22.01.2024

Taumelnde Teilchen in der Luft

Winzige Partikel neigen zu Pendelbewegungen, während sie durch die Atmosphäre herabsinken.

Mit zuvor unerreichter Genauigkeit hat ein internationales Forschungsteam Partikel mit einer Größe von weniger als einem Millimeter auf ihrem Weg durch die Luft verfolgt. Aus ihren experimentellen Beobachtungen haben die Wissenschaftler ein Modell entwickeln, das Vorhersagen über Luftschadstoffe sowie Wettervorhersagen verbessern kann.

Abb.: Mikropartikel.
Abb.: Ein durch 3D-Druck künstlich erzeugter Partikel von siebenhundert Mikrometer Breite, der einem Eiskristall ähnelt. Er wird auf der Spitze einer Injektionsnadel platziert, bevor er in die Kammer zur Beobachtung des Schwebverhaltens fällt.
Quelle: J. Seesing, MPI-DS

Die Atmosphäre enthält viele winzige feste Partikel. Diese winzige Partikel wie Eiskristalle oder Aschepartikel neigen zu Pendelbewegungen, während sie durch die Atmosphäre herabsinken.  Um zu untersuchen, wie sich solche nichtkugelförmigen Partikel in der Luft bewegen, verwendete das Team eine neue Präzisionsapparatur, die mit mehreren Hochgeschwindigkeitskameras und einem neuartigen Mechanismus zur Injektion von Partikeln ausgestattet ist. Mit einem 3D-Drucker erzeugten die Forscher Partikel mit verschiedenen Formen, etwa Scheiben mit einer Dicke von bis zu fünfzig Mikrometern und Stäbchen mit einer Länge von bis zu 880 Mikrometern. Mit Hilfe dieser Technologien konnten sie beobachten, dass die Partikel zu oszillierenden Bewegungen neigen, wenn sie in ruhiger Luft zu Boden schweben.

„Bisher wurden die meisten Studien über das Verhalten solch kleiner Partikel mit Modellen in Flüssigkeiten durchgeführt, da Experimente in Luft extrem schwierig sind“, erläutert Mohsen Bagheri vom Max-Planck-Institut für Dynamik und Selbstorganisation in Göttingen. „Die tatsächliche Dynamik konnte auf diese Weise jedoch nicht erforscht werden. In unserem Experiment konnten wir diese nun direkt beobachten, indem wir die Bewegung von Partikeln realer Größe, die viel schwerer sind als das umgebende Medium, gemessen haben.“

Die beobachtete Oszillation hat möglicherweise einen Einfluss auf den Zusammenstoß einzelner Teilchen, ihre Wegstrecke in der Atmosphäre und ihre Wechselwirkung mit der Sonnenstrahlung. Denn reale atmosphärische Teilchen sind in der Regel nicht perfekt kugelförmig, sondern eher abgeflachte oder längliche Strukturen. Die Wissenschaftler entwickelten und testeten ebenfalls ein Modell zur Beschreibung und Vorhersage der Bewegung solcher Teilchen, das die experimentellen Ergebnisse sehr genau wiedergibt.

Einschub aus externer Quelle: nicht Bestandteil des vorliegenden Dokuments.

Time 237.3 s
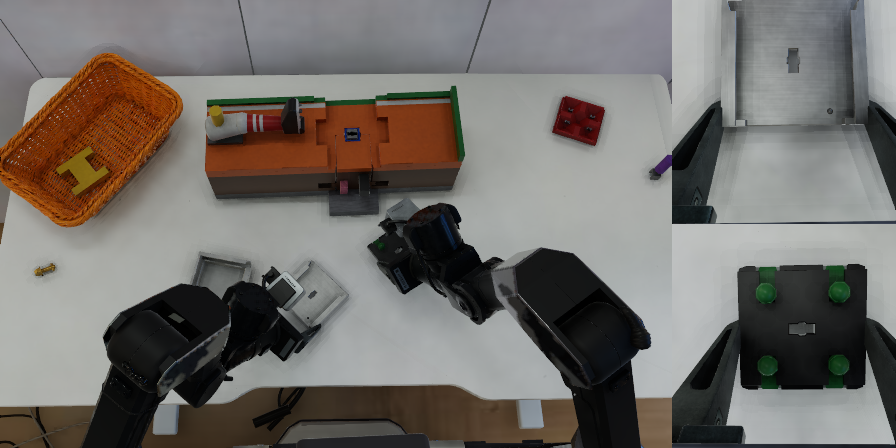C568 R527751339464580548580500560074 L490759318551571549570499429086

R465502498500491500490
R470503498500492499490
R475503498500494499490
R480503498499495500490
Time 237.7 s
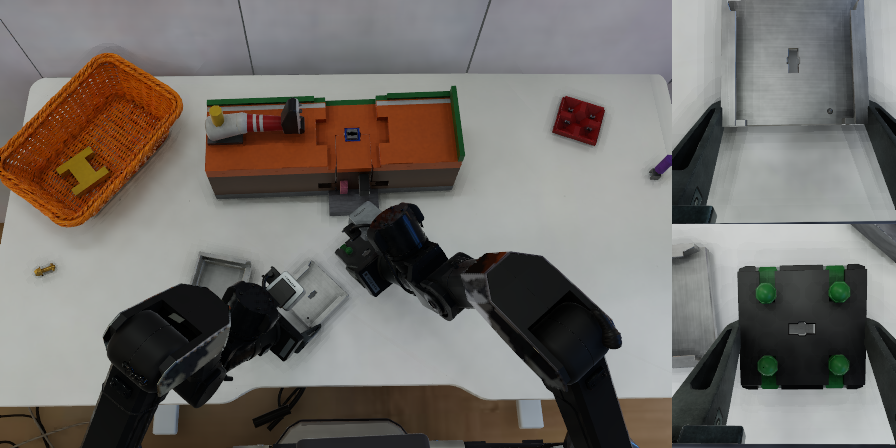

Das neue Modell kann künftig verwendet werden, um die Dynamik und die Bildung von Partikelclustern und die daraus resultierenden Auswirkungen im Alltag zu untersuchen. „Unsere Ergebnisse können zur Verbesserung der Vorhersagen, wie lange sich Schadstoffe in der Atmosphäre aufhalten oder wie Niederschläge in Wolken entstehen, beitragen“, betont Alain Pumir von der Universität Lyon in Frankreich. Insgesamt ermöglichen Erkenntnisse der Studie ein genaueres Verständnis der atmosphärischen Partikel und ihrer Auswirkungen auf unsere Umwelt und unser Klima.